Dromaeosaurs were small to medium-sized dinosaurs, ranging from about 2-20 feet in length. Like other theropods, they walked on their hind legs. However, the large, curved second toe claw was apparently held retracted, with the third and fourth toes bearing the weight of the animal. The long tail of dromaeosaurs had a flexible base, but most of its length was stiffened by bony tendons. It has been proposed that this tail was used as a stabilizer; in Microraptor gui the tail ended in a small, diamond-shaped fan of feathers which may have been used as an aerodynamic stabilizer and rudder.

Dromaeosaurid Relationship with birds and the Meaning of the Term of "Bird"

Further information: Origin of birds and Feathered dinosaurs

The study of dromaeosaurs was pivotal in reviving the hypothesis that birds evolved from dinosaurs.
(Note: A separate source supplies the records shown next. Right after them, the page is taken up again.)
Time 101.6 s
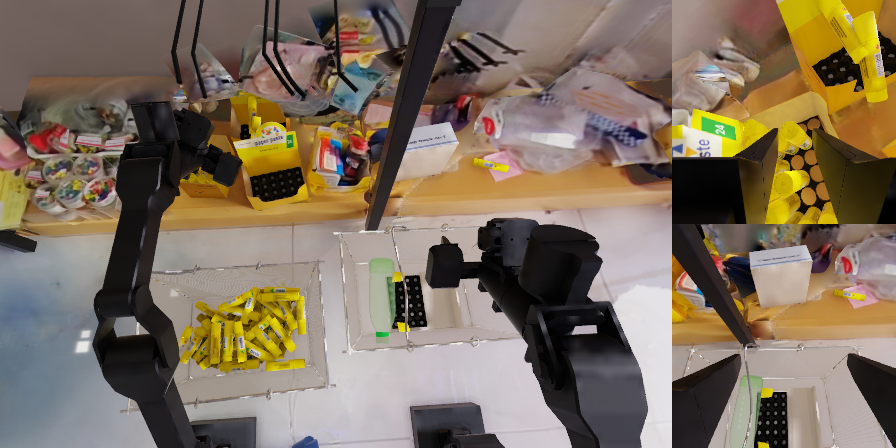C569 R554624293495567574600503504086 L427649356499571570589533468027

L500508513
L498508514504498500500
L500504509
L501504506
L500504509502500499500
Since the 1960’s a broad consensus of biologists (the Theropod Working Group, Ostrom, Currie, Chiappe, Xu, Benton, Novas, Pol, Gauthier, Sereno, Padian, et al.), working in anatomy and systematics, using both cladistic and non - cladistic approaches, has demonstrated that Dromaeosaurids are theropod dinosaurs, that their closest relatives are the Troodontids, and that their next closest relatives are Avialans like Archaeopteryx.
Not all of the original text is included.